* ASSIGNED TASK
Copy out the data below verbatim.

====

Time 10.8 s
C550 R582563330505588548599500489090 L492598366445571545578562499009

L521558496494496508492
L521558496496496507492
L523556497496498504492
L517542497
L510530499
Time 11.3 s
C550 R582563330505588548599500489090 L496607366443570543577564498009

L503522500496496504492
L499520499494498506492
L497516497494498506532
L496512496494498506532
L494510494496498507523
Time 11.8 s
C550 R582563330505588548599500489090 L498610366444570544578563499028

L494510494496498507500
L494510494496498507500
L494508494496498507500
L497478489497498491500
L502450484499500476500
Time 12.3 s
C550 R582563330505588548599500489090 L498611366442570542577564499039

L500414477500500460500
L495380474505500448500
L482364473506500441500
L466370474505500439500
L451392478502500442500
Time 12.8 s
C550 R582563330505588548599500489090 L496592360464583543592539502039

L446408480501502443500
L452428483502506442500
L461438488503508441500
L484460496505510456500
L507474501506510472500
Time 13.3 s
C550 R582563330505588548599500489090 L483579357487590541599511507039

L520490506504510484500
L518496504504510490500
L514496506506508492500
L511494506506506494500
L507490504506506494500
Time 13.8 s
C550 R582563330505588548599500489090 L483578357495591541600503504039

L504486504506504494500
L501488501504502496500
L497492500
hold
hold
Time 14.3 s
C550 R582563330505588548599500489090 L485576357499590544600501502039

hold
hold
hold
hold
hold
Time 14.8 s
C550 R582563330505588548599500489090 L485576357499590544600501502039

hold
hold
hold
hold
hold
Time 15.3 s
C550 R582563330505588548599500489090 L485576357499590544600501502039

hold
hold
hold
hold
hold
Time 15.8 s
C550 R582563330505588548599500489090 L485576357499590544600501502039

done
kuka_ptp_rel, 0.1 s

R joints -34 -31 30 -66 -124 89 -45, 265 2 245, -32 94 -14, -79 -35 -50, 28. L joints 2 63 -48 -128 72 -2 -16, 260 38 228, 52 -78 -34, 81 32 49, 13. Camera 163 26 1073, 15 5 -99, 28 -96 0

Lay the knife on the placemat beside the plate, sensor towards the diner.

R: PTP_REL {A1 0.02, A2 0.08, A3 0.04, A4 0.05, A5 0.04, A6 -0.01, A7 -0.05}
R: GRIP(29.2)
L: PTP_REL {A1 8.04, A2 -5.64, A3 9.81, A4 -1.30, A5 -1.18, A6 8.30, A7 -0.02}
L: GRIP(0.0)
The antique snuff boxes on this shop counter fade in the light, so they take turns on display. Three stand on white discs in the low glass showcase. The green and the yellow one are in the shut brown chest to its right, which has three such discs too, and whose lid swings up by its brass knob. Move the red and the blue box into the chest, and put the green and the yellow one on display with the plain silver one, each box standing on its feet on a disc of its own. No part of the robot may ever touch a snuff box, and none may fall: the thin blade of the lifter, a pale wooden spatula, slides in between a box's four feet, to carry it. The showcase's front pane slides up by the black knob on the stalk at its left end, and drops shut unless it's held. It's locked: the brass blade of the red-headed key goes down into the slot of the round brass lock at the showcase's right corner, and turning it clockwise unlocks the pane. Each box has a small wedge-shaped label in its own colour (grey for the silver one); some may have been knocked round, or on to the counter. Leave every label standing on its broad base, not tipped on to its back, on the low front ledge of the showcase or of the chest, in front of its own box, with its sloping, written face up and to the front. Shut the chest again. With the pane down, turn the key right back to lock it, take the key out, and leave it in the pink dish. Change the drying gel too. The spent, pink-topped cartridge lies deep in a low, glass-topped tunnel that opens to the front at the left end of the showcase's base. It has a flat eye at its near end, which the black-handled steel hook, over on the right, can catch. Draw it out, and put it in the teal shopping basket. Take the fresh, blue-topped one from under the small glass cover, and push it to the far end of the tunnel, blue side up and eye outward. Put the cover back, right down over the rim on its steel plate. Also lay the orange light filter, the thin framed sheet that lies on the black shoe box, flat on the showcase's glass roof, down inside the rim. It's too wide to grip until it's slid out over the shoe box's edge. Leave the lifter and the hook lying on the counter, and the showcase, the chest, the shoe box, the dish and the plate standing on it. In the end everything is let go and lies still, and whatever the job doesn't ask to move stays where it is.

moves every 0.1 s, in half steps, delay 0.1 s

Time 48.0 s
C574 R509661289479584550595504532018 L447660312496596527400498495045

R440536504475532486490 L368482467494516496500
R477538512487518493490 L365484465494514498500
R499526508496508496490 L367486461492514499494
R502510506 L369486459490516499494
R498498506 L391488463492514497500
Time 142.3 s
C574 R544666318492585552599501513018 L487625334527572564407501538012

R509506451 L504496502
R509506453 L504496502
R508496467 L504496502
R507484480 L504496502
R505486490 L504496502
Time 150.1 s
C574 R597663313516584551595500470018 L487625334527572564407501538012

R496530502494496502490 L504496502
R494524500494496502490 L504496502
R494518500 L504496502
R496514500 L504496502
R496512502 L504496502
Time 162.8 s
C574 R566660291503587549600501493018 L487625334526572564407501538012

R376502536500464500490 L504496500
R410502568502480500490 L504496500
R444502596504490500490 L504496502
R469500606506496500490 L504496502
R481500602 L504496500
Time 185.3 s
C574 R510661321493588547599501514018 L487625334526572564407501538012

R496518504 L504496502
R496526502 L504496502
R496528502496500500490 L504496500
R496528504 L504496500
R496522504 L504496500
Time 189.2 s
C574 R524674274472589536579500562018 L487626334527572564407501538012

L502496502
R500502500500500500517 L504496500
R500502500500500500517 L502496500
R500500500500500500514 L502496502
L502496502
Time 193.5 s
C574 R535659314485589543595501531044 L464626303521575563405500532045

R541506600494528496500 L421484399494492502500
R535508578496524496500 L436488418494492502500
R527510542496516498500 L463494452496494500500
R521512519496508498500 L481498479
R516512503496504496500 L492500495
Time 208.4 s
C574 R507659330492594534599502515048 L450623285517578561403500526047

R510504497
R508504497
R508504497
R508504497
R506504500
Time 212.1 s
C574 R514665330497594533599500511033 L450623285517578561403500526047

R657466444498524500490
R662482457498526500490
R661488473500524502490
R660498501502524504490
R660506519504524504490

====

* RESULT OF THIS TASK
Time 10.8 s
C550 R582563330505588548599500489090 L492598366445571545578562499009

L521558496494496508492
L521558496496496507492
L523556497496498504492
L517542497
L510530499
Time 11.3 s
C550 R582563330505588548599500489090 L496607366443570543577564498009

L503522500496496504492
L499520499494498506492
L497516497494498506532
L496512496494498506532
L494510494496498507523
Time 11.8 s
C550 R582563330505588548599500489090 L498610366444570544578563499028

L494510494496498507500
L494510494496498507500
L494508494496498507500
L497478489497498491500
L502450484499500476500
Time 12.3 s
C550 R582563330505588548599500489090 L498611366442570542577564499039

L500414477500500460500
L495380474505500448500
L482364473506500441500
L466370474505500439500
L451392478502500442500
Time 12.8 s
C550 R582563330505588548599500489090 L496592360464583543592539502039

L446408480501502443500
L452428483502506442500
L461438488503508441500
L484460496505510456500
L507474501506510472500
Time 13.3 s
C550 R582563330505588548599500489090 L483579357487590541599511507039

L520490506504510484500
L518496504504510490500
L514496506506508492500
L511494506506506494500
L507490504506506494500
Time 13.8 s
C550 R582563330505588548599500489090 L483578357495591541600503504039

L504486504506504494500
L501488501504502496500
L497492500
hold
hold
Time 14.3 s
C550 R582563330505588548599500489090 L485576357499590544600501502039

hold
hold
hold
hold
hold
Time 14.8 s
C550 R582563330505588548599500489090 L485576357499590544600501502039

hold
hold
hold
hold
hold
Time 15.3 s
C550 R582563330505588548599500489090 L485576357499590544600501502039

hold
hold
hold
hold
hold
Time 15.8 s
C550 R582563330505588548599500489090 L485576357499590544600501502039

done
kuka_ptp_rel, 0.1 s

R joints -34 -31 30 -66 -124 89 -45, 265 2 245, -32 94 -14, -79 -35 -50, 28. L joints 2 63 -48 -128 72 -2 -16, 260 38 228, 52 -78 -34, 81 32 49, 13. Camera 163 26 1073, 15 5 -99, 28 -96 0

Lay the knife on the placemat beside the plate, sensor towards the diner.

R: PTP_REL {A1 0.02, A2 0.08, A3 0.04, A4 0.05, A5 0.04, A6 -0.01, A7 -0.05}
R: GRIP(29.2)
L: PTP_REL {A1 8.04, A2 -5.64, A3 9.81, A4 -1.30, A5 -1.18, A6 8.30, A7 -0.02}
L: GRIP(0.0)
The antique snuff boxes on this shop counter fade in the light, so they take turns on display. Three stand on white discs in the low glass showcase. The green and the yellow one are in the shut brown chest to its right, which has three such discs too, and whose lid swings up by its brass knob. Move the red and the blue box into the chest, and put the green and the yellow one on display with the plain silver one, each box standing on its feet on a disc of its own. No part of the robot may ever touch a snuff box, and none may fall: the thin blade of the lifter, a pale wooden spatula, slides in between a box's four feet, to carry it. The showcase's front pane slides up by the black knob on the stalk at its left end, and drops shut unless it's held. It's locked: the brass blade of the red-headed key goes down into the slot of the round brass lock at the showcase's right corner, and turning it clockwise unlocks the pane. Each box has a small wedge-shaped label in its own colour (grey for the silver one); some may have been knocked round, or on to the counter. Leave every label standing on its broad base, not tipped on to its back, on the low front ledge of the showcase or of the chest, in front of its own box, with its sloping, written face up and to the front. Shut the chest again. With the pane down, turn the key right back to lock it, take the key out, and leave it in the pink dish. Change the drying gel too. The spent, pink-topped cartridge lies deep in a low, glass-topped tunnel that opens to the front at the left end of the showcase's base. It has a flat eye at its near end, which the black-handled steel hook, over on the right, can catch. Draw it out, and put it in the teal shopping basket. Take the fresh, blue-topped one from under the small glass cover, and push it to the far end of the tunnel, blue side up and eye outward. Put the cover back, right down over the rim on its steel plate. Also lay the orange light filter, the thin framed sheet that lies on the black shoe box, flat on the showcase's glass roof, down inside the rim. It's too wide to grip until it's slid out over the shoe box's edge. Leave the lifter and the hook lying on the counter, and the showcase, the chest, the shoe box, the dish and the plate standing on it. In the end everything is let go and lies still, and whatever the job doesn't ask to move stays where it is.

moves every 0.1 s, in half steps, delay 0.1 s

Time 48.0 s
C574 R509661289479584550595504532018 L447660312496596527400498495045

R440536504475532486490 L368482467494516496500
R477538512487518493490 L365484465494514498500
R499526508496508496490 L367486461492514499494
R502510506 L369486459490516499494
R498498506 L391488463492514497500
Time 142.3 s
C574 R544666318492585552599501513018 L487625334527572564407501538012

R509506451 L504496502
R509506453 L504496502
R508496467 L504496502
R507484480 L504496502
R505486490 L504496502
Time 150.1 s
C574 R597663313516584551595500470018 L487625334527572564407501538012

R496530502494496502490 L504496502
R494524500494496502490 L504496502
R494518500 L504496502
R496514500 L504496502
R496512502 L504496502
Time 162.8 s
C574 R566660291503587549600501493018 L487625334526572564407501538012

R376502536500464500490 L504496500
R410502568502480500490 L504496500
R444502596504490500490 L504496502
R469500606506496500490 L504496502
R481500602 L504496500
Time 185.3 s
C574 R510661321493588547599501514018 L487625334526572564407501538012

R496518504 L504496502
R496526502 L504496502
R496528502496500500490 L504496500
R496528504 L504496500
R496522504 L504496500
Time 189.2 s
C574 R524674274472589536579500562018 L487626334527572564407501538012

L502496502
R500502500500500500517 L504496500
R500502500500500500517 L502496500
R500500500500500500514 L502496502
L502496502
Time 193.5 s
C574 R535659314485589543595501531044 L464626303521575563405500532045

R541506600494528496500 L421484399494492502500
R535508578496524496500 L436488418494492502500
R527510542496516498500 L463494452496494500500
R521512519496508498500 L481498479
R516512503496504496500 L492500495
Time 208.4 s
C574 R507659330492594534599502515048 L450623285517578561403500526047

R510504497
R508504497
R508504497
R508504497
R506504500
Time 212.1 s
C574 R514665330497594533599500511033 L450623285517578561403500526047

R657466444498524500490
R662482457498526500490
R661488473500524502490
R660498501502524504490
R660506519504524504490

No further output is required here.